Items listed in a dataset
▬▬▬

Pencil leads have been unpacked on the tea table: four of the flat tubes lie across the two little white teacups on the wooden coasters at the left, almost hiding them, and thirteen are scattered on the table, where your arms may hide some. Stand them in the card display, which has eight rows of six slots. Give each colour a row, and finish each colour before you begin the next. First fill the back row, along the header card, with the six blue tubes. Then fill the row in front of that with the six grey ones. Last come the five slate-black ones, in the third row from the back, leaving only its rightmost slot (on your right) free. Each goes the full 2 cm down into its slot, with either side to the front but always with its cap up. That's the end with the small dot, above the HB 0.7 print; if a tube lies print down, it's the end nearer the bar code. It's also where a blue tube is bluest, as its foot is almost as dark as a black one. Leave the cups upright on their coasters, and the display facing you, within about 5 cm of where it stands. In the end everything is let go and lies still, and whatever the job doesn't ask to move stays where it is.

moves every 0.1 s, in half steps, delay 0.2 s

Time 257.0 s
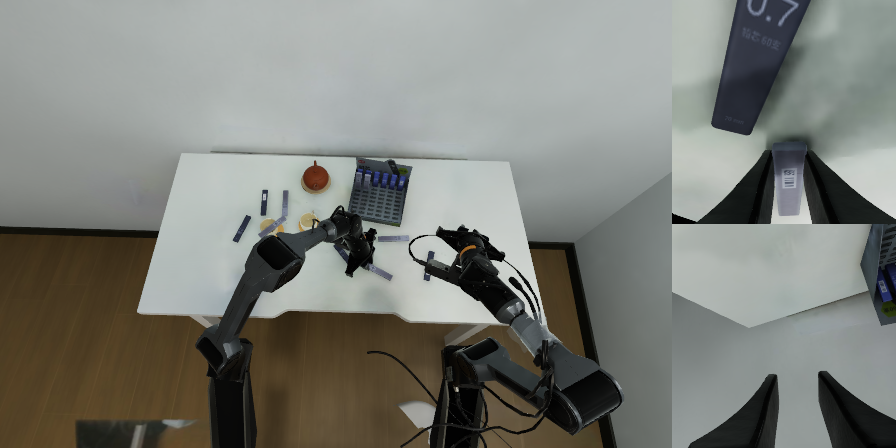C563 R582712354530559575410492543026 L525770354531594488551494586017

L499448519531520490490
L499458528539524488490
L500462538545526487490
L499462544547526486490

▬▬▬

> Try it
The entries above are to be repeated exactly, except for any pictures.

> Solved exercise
Pencil leads have been unpacked on the tea table: four of the flat tubes lie across the two little white teacups on the wooden coasters at the left, almost hiding them, and thirteen are scattered on the table, where your arms may hide some. Stand them in the card display, which has eight rows of six slots. Give each colour a row, and finish each colour before you begin the next. First fill the back row, along the header card, with the six blue tubes. Then fill the row in front of that with the six grey ones. Last come the five slate-black ones, in the third row from the back, leaving only its rightmost slot (on your right) free. Each goes the full 2 cm down into its slot, with either side to the front but always with its cap up. That's the end with the small dot, above the HB 0.7 print; if a tube lies print down, it's the end nearer the bar code. It's also where a blue tube is bluest, as its foot is almost as dark as a black one. Leave the cups upright on their coasters, and the display facing you, within about 5 cm of where it stands. In the end everything is let go and lies still, and whatever the job doesn't ask to move stays where it is.

moves every 0.1 s, in half steps, delay 0.2 s

Time 257.0 s
C563 R582712354530559575410492543026 L525770354531594488551494586017

L499448519531520490490
L499458528539524488490
L500462538545526487490
L499462544547526486490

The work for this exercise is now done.